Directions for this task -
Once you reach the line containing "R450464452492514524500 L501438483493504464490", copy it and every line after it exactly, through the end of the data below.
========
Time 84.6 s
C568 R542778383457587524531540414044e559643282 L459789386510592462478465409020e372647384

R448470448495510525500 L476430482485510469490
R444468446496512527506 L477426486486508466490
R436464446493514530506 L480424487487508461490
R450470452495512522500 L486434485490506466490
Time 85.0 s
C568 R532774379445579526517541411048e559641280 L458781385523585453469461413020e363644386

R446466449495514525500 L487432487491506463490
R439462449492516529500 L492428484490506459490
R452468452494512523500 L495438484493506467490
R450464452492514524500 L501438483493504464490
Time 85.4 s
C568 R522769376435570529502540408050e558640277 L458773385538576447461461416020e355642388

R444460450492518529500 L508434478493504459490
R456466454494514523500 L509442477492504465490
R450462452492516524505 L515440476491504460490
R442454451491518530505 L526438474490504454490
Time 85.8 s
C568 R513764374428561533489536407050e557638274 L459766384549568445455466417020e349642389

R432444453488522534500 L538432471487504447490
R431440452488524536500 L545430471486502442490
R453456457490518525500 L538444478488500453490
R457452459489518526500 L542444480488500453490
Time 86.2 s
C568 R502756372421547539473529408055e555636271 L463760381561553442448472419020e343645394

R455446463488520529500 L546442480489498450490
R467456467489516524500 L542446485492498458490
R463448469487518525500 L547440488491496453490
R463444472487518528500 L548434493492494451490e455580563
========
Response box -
R450464452492514524500 L501438483493504464490
Time 85.4 s
C568 R522769376435570529502540408050e558640277 L458773385538576447461461416020e355642388

R444460450492518529500 L508434478493504459490
R456466454494514523500 L509442477492504465490
R450462452492516524505 L515440476491504460490
R442454451491518530505 L526438474490504454490
Time 85.8 s
C568 R513764374428561533489536407050e557638274 L459766384549568445455466417020e349642389

R432444453488522534500 L538432471487504447490
R431440452488524536500 L545430471486502442490
R453456457490518525500 L538444478488500453490
R457452459489518526500 L542444480488500453490
Time 86.2 s
C568 R502756372421547539473529408055e555636271 L463760381561553442448472419020e343645394

R455446463488520529500 L546442480489498450490
R467456467489516524500 L542446485492498458490
R463448469487518525500 L547440488491496453490
R463444472487518528500 L548434493492494451490e455580563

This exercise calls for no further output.